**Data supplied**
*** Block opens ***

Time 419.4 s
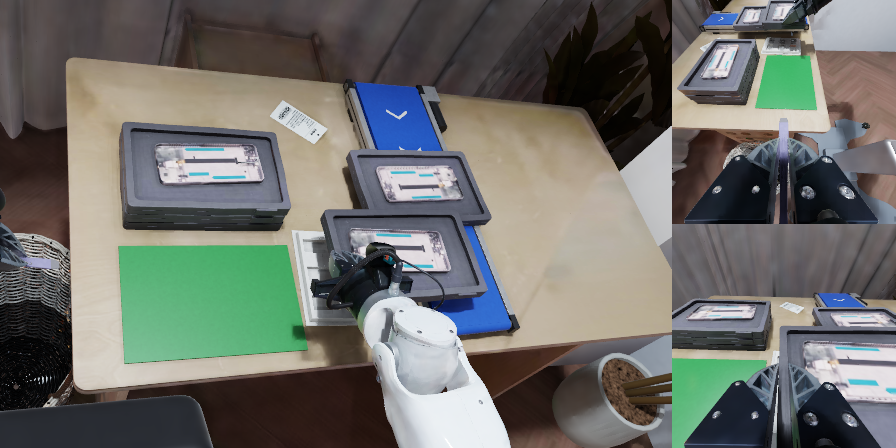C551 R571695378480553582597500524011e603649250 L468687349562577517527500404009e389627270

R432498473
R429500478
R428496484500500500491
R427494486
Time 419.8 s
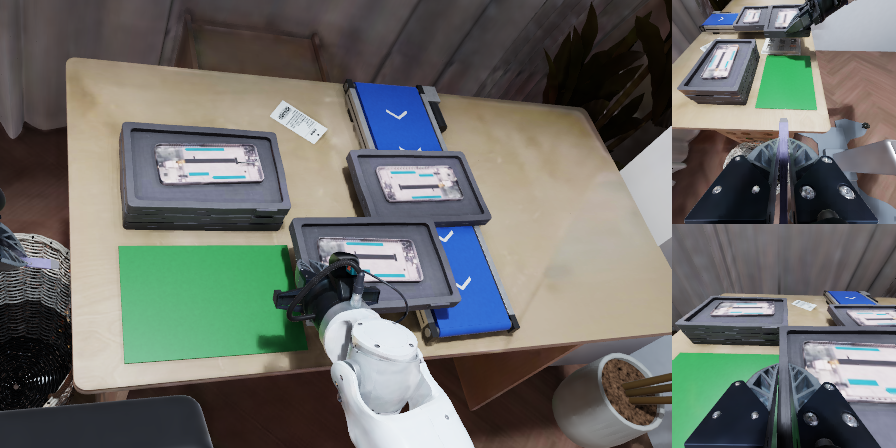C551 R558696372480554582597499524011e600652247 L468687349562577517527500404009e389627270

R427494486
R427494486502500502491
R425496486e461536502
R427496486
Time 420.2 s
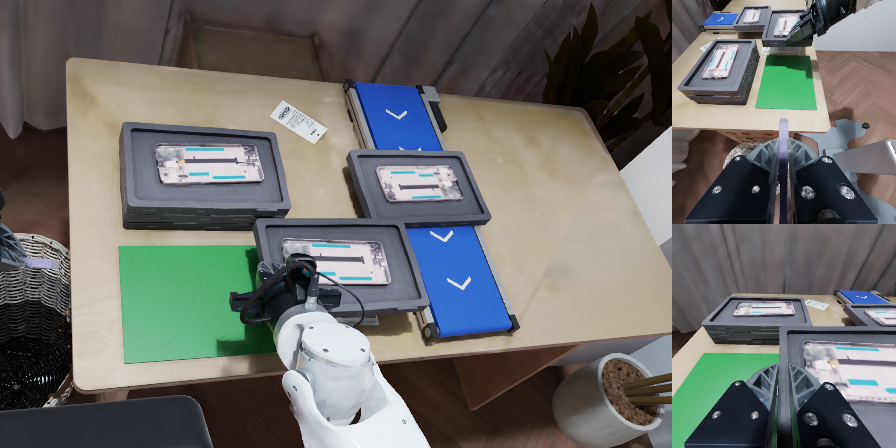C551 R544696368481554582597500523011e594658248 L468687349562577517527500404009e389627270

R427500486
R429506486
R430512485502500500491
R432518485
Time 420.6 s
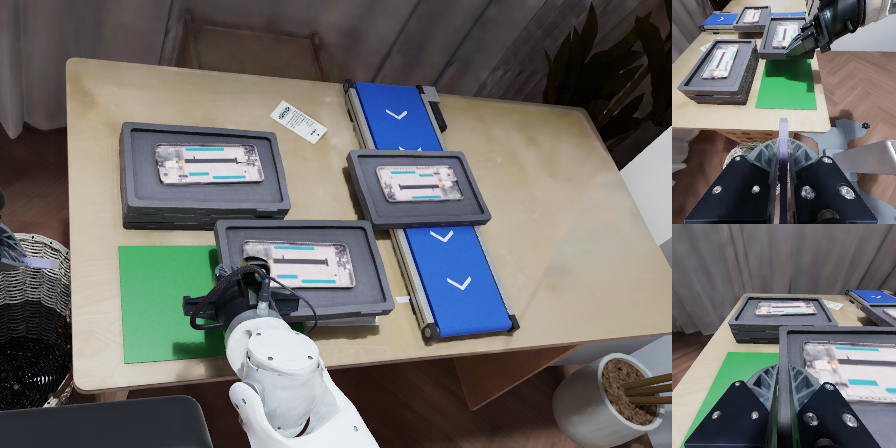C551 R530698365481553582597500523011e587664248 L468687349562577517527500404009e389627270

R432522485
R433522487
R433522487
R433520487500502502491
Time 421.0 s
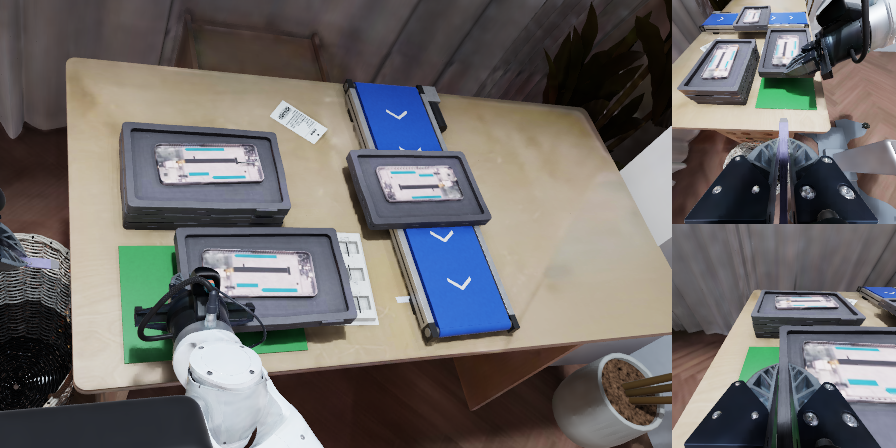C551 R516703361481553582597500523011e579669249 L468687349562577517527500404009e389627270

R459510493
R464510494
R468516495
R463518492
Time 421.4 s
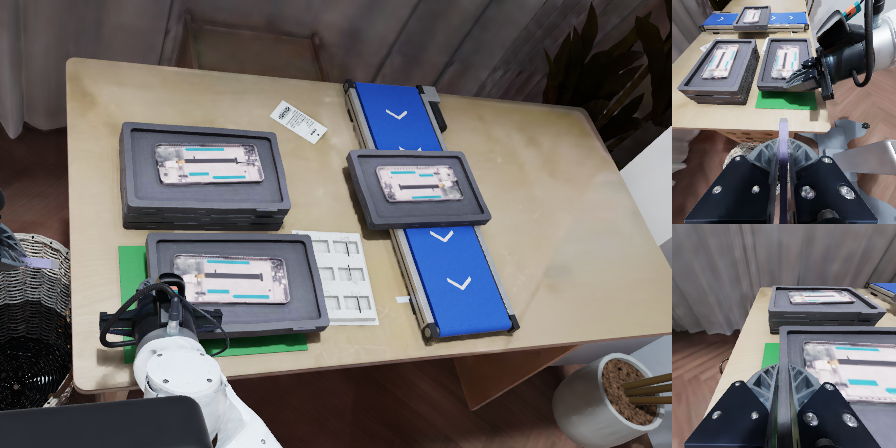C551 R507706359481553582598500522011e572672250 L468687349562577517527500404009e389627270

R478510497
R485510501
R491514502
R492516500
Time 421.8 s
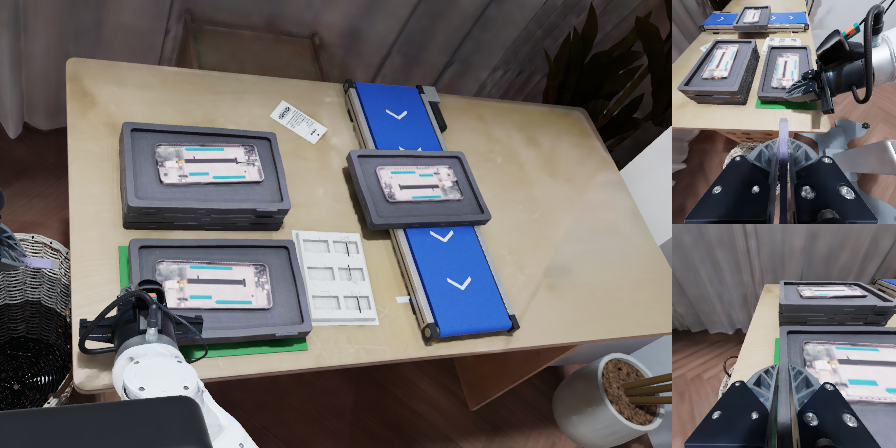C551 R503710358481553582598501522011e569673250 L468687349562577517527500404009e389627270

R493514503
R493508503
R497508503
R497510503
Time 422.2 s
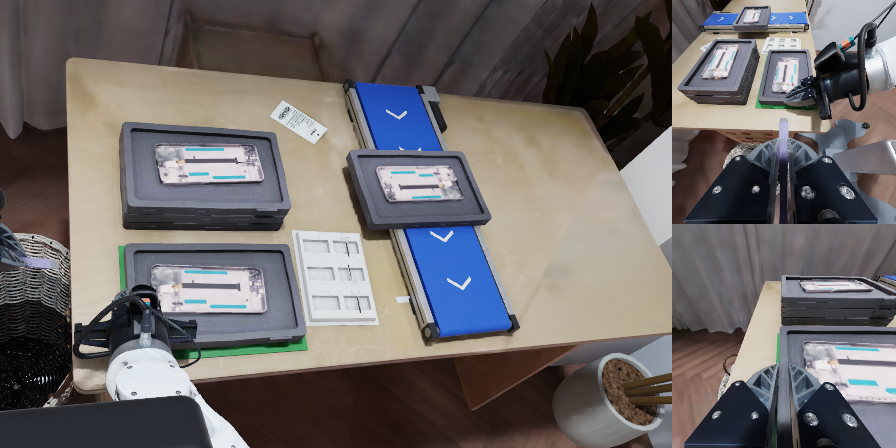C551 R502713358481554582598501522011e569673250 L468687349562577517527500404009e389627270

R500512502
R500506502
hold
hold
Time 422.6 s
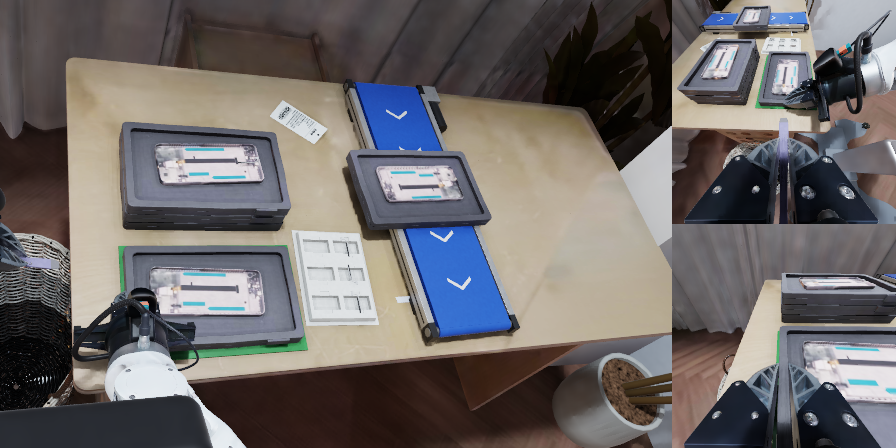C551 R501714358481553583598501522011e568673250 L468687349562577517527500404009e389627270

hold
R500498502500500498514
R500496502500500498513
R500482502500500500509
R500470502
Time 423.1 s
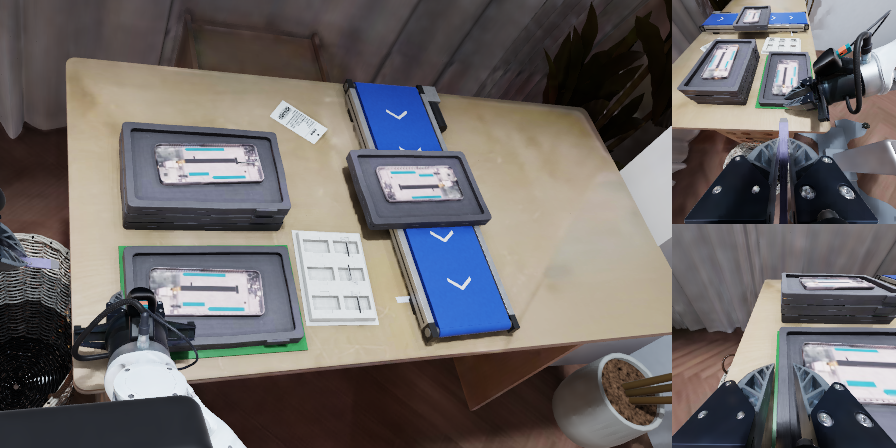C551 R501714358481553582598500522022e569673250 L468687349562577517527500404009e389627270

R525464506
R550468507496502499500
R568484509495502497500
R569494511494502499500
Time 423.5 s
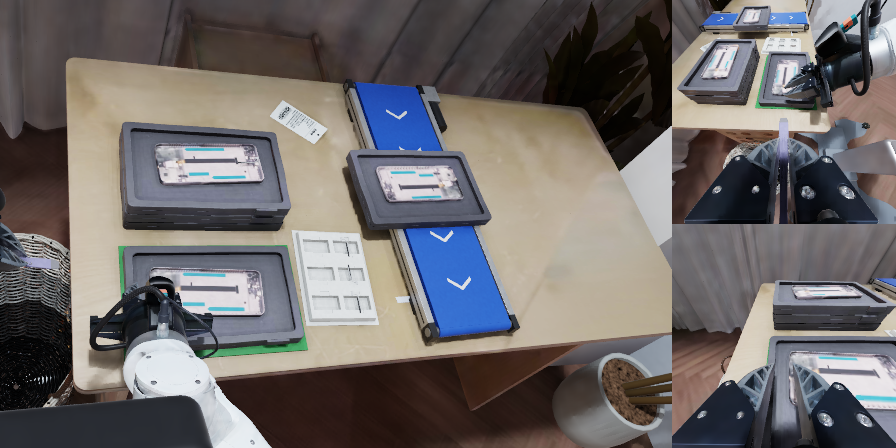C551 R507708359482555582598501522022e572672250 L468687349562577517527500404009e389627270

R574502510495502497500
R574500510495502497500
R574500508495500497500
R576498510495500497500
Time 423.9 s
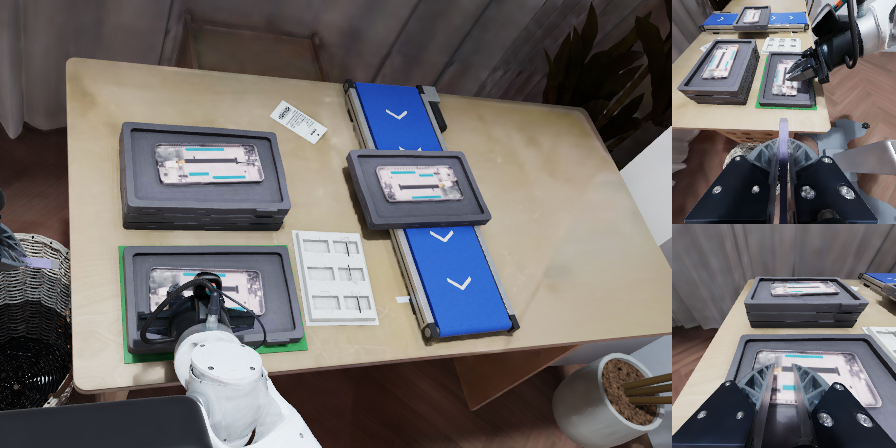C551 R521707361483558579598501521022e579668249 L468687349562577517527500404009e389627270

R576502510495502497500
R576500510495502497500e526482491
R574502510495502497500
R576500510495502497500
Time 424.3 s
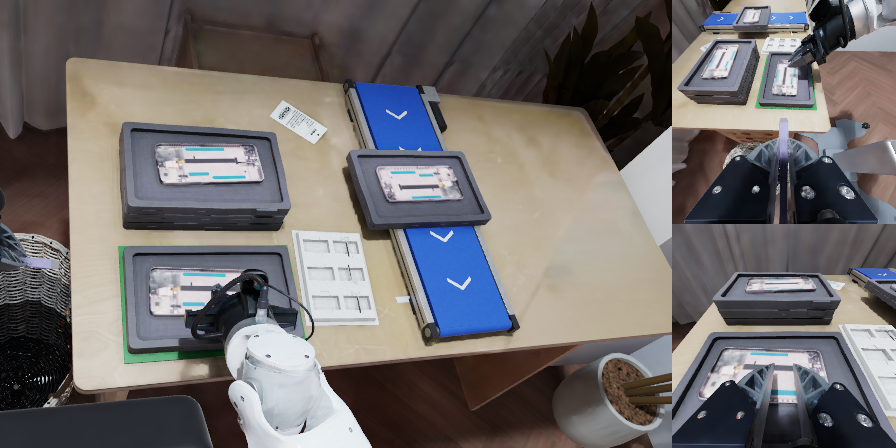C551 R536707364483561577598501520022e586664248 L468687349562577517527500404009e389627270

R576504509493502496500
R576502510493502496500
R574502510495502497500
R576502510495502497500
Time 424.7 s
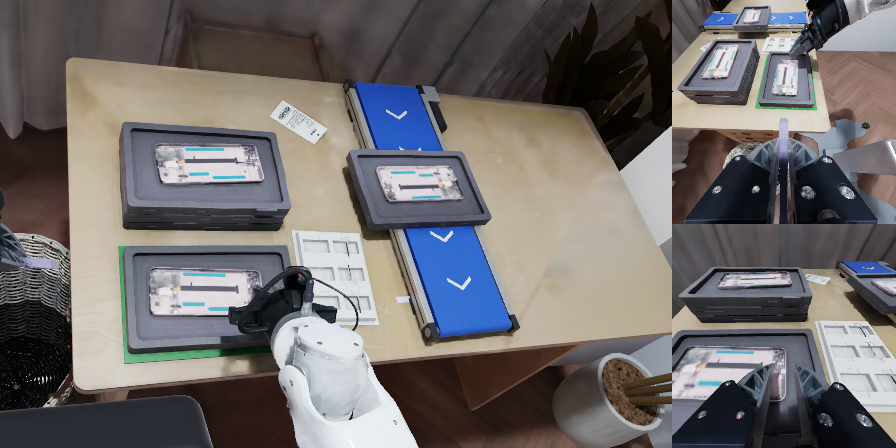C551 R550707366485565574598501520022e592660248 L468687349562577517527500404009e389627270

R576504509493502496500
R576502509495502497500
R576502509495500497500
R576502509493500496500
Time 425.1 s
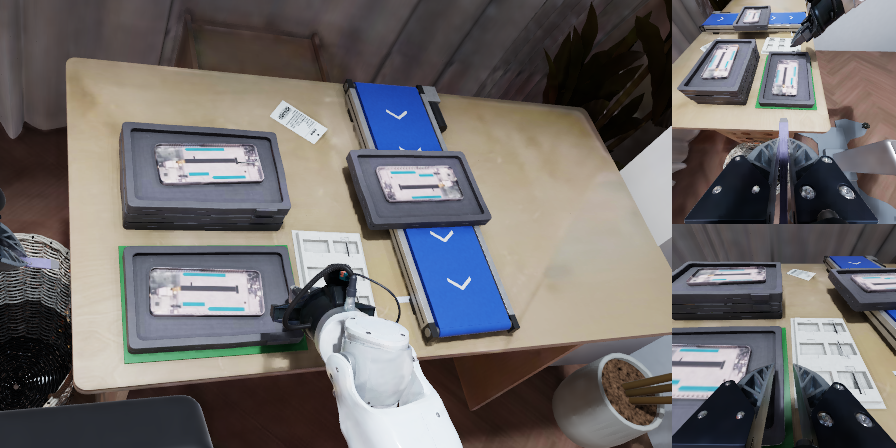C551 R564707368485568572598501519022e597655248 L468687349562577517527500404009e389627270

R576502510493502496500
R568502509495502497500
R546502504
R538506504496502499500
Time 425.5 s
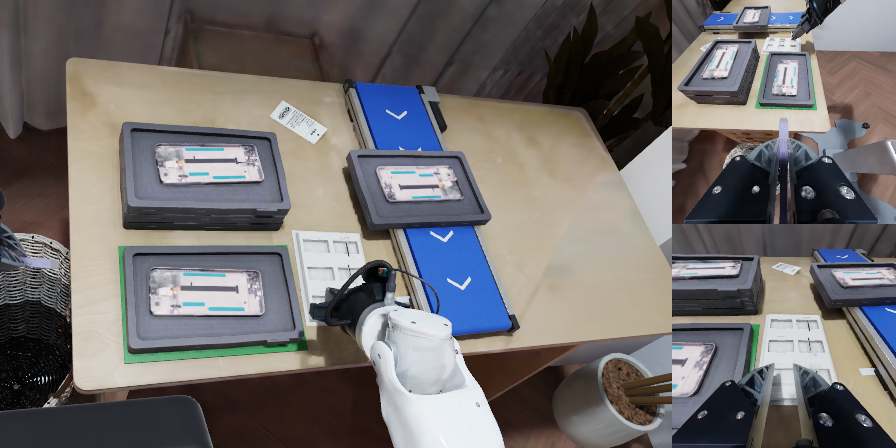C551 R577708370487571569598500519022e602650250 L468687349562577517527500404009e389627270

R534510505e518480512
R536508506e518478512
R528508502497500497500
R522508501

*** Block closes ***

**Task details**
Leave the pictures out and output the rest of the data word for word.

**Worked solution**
Time 419.4 s
C551 R571695378480553582597500524011e603649250 L468687349562577517527500404009e389627270

R432498473
R429500478
R428496484500500500491
R427494486
Time 419.8 s
C551 R558696372480554582597499524011e600652247 L468687349562577517527500404009e389627270

R427494486
R427494486502500502491
R425496486e461536502
R427496486
Time 420.2 s
C551 R544696368481554582597500523011e594658248 L468687349562577517527500404009e389627270

R427500486
R429506486
R430512485502500500491
R432518485
Time 420.6 s
C551 R530698365481553582597500523011e587664248 L468687349562577517527500404009e389627270

R432522485
R433522487
R433522487
R433520487500502502491
Time 421.0 s
C551 R516703361481553582597500523011e579669249 L468687349562577517527500404009e389627270

R459510493
R464510494
R468516495
R463518492
Time 421.4 s
C551 R507706359481553582598500522011e572672250 L468687349562577517527500404009e389627270

R478510497
R485510501
R491514502
R492516500
Time 421.8 s
C551 R503710358481553582598501522011e569673250 L468687349562577517527500404009e389627270

R493514503
R493508503
R497508503
R497510503
Time 422.2 s
C551 R502713358481554582598501522011e569673250 L468687349562577517527500404009e389627270

R500512502
R500506502
hold
hold
Time 422.6 s
C551 R501714358481553583598501522011e568673250 L468687349562577517527500404009e389627270

hold
R500498502500500498514
R500496502500500498513
R500482502500500500509
R500470502
Time 423.1 s
C551 R501714358481553582598500522022e569673250 L468687349562577517527500404009e389627270

R525464506
R550468507496502499500
R568484509495502497500
R569494511494502499500
Time 423.5 s
C551 R507708359482555582598501522022e572672250 L468687349562577517527500404009e389627270

R574502510495502497500
R574500510495502497500
R574500508495500497500
R576498510495500497500
Time 423.9 s
C551 R521707361483558579598501521022e579668249 L468687349562577517527500404009e389627270

R576502510495502497500
R576500510495502497500e526482491
R574502510495502497500
R576500510495502497500
Time 424.3 s
C551 R536707364483561577598501520022e586664248 L468687349562577517527500404009e389627270

R576504509493502496500
R576502510493502496500
R574502510495502497500
R576502510495502497500
Time 424.7 s
C551 R550707366485565574598501520022e592660248 L468687349562577517527500404009e389627270

R576504509493502496500
R576502509495502497500
R576502509495500497500
R576502509493500496500
Time 425.1 s
C551 R564707368485568572598501519022e597655248 L468687349562577517527500404009e389627270

R576502510493502496500
R568502509495502497500
R546502504
R538506504496502499500
Time 425.5 s
C551 R577708370487571569598500519022e602650250 L468687349562577517527500404009e389627270

R534510505e518480512
R536508506e518478512
R528508502497500497500
R522508501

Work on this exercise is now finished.